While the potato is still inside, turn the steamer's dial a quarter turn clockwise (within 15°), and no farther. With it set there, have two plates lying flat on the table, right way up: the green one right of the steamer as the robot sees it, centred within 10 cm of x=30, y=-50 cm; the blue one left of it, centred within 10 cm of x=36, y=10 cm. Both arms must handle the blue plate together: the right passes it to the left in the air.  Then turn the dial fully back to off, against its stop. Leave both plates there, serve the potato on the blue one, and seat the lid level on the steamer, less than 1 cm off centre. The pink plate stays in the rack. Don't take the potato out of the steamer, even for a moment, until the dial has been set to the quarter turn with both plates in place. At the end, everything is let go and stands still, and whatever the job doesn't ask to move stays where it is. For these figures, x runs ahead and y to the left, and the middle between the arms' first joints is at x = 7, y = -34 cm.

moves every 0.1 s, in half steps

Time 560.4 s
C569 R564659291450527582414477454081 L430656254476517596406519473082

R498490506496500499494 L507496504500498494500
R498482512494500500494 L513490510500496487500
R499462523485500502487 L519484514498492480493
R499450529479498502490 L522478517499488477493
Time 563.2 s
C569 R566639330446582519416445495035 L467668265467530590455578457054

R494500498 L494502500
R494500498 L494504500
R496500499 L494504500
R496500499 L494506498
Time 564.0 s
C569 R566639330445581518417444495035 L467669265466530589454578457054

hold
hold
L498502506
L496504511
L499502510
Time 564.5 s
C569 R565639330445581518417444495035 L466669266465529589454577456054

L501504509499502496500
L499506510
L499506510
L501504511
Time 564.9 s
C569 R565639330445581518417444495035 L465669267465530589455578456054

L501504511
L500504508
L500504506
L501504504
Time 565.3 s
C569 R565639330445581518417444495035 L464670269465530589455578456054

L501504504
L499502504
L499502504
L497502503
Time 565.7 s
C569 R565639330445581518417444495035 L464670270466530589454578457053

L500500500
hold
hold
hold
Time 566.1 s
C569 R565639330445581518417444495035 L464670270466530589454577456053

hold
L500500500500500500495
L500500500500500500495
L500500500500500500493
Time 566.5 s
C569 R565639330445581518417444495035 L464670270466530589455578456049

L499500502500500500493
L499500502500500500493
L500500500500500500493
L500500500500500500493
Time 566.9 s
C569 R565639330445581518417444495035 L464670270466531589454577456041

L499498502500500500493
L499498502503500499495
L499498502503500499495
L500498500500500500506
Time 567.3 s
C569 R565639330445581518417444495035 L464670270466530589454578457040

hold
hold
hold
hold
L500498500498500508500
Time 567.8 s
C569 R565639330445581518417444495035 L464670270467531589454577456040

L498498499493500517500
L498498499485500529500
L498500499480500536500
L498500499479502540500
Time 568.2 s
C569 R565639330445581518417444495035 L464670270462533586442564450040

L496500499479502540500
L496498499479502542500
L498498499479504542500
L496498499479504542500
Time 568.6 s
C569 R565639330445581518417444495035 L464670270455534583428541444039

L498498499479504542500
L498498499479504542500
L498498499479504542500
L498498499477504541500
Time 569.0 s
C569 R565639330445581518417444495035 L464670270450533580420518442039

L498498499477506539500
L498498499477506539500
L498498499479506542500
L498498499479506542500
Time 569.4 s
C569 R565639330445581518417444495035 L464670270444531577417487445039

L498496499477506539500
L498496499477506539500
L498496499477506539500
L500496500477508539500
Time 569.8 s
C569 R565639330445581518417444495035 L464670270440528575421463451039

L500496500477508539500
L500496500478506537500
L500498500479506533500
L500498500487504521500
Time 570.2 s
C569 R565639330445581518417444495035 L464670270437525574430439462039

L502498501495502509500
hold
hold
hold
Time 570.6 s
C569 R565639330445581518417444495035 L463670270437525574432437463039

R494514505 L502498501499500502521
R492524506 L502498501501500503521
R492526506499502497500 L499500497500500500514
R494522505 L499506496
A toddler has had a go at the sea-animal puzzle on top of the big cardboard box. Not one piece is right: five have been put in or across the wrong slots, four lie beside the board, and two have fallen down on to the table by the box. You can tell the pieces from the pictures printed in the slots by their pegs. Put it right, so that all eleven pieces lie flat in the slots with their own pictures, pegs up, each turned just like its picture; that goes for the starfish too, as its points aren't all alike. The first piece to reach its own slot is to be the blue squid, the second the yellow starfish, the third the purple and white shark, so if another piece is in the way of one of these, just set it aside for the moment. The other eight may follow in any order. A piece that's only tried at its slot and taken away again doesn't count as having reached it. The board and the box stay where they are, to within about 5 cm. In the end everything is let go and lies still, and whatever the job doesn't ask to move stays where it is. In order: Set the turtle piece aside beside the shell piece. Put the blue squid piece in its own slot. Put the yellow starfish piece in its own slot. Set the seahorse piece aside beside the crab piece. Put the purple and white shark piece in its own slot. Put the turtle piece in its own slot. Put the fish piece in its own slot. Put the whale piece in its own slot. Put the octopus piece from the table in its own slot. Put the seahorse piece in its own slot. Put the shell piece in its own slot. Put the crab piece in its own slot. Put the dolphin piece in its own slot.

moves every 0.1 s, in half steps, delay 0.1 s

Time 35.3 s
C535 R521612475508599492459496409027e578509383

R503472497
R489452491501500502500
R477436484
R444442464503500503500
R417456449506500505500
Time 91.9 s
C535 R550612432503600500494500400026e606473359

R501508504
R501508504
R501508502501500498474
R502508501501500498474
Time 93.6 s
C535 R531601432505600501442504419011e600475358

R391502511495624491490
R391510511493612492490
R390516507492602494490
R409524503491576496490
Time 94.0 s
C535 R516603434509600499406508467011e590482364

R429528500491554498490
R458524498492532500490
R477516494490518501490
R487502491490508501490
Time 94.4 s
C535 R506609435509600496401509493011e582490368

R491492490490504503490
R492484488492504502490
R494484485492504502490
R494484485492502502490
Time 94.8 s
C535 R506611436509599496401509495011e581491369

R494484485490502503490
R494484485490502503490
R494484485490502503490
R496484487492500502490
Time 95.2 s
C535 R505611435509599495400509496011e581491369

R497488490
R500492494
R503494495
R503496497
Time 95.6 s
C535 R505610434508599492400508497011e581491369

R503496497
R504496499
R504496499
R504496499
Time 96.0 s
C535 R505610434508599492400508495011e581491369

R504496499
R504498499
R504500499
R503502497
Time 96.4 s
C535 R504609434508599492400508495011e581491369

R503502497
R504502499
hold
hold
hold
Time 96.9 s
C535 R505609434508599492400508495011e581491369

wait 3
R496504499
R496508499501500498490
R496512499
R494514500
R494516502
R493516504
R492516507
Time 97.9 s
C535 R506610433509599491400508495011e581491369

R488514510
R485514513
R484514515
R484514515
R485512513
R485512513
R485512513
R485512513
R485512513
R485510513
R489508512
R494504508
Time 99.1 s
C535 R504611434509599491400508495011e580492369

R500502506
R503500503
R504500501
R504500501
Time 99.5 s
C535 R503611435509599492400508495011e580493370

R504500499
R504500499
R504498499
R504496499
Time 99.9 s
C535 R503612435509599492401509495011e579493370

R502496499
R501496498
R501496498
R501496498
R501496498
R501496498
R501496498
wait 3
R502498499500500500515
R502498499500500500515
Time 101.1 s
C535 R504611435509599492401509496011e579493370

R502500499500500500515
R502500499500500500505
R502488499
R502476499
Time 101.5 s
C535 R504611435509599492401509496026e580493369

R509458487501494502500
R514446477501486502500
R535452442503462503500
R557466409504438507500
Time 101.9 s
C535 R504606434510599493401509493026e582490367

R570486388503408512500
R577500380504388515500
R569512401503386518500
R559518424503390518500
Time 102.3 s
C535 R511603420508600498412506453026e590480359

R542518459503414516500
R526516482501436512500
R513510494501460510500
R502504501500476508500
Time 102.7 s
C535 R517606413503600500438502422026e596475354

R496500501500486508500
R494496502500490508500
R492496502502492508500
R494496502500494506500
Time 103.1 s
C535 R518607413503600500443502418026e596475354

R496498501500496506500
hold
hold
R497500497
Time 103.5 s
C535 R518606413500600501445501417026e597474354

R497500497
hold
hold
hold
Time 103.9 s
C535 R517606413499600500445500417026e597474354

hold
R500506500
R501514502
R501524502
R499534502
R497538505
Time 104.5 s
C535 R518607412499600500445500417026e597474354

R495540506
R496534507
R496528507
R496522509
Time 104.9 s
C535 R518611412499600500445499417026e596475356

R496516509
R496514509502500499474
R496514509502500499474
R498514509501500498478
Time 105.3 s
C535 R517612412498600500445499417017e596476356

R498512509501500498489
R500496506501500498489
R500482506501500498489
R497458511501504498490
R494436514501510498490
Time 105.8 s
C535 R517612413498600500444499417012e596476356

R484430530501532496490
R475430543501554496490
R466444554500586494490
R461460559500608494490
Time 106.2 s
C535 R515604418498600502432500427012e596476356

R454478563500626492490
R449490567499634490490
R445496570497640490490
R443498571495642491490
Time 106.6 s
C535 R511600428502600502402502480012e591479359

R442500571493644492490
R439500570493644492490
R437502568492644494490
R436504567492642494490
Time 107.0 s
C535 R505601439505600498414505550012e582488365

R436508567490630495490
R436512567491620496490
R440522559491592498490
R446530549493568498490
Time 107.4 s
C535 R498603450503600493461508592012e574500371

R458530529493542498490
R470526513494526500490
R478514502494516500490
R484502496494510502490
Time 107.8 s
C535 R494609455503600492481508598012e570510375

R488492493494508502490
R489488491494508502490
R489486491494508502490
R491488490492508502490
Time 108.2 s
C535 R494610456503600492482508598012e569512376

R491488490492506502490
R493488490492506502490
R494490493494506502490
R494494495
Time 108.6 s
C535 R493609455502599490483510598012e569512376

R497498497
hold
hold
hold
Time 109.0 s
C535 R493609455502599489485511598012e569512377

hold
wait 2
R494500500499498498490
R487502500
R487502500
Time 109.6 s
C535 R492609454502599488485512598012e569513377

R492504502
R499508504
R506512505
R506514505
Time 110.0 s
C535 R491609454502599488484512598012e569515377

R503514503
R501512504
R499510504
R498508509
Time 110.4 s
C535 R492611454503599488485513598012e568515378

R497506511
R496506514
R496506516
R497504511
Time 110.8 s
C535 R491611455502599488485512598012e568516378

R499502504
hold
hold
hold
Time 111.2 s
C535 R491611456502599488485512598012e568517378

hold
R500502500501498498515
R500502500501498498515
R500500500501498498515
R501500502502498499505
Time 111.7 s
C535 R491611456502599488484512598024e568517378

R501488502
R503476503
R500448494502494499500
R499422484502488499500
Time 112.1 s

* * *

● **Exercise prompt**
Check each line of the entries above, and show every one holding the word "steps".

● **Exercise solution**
moves every 0.1 s, in half steps
moves every 0.1 s, in half steps, delay 0.1 s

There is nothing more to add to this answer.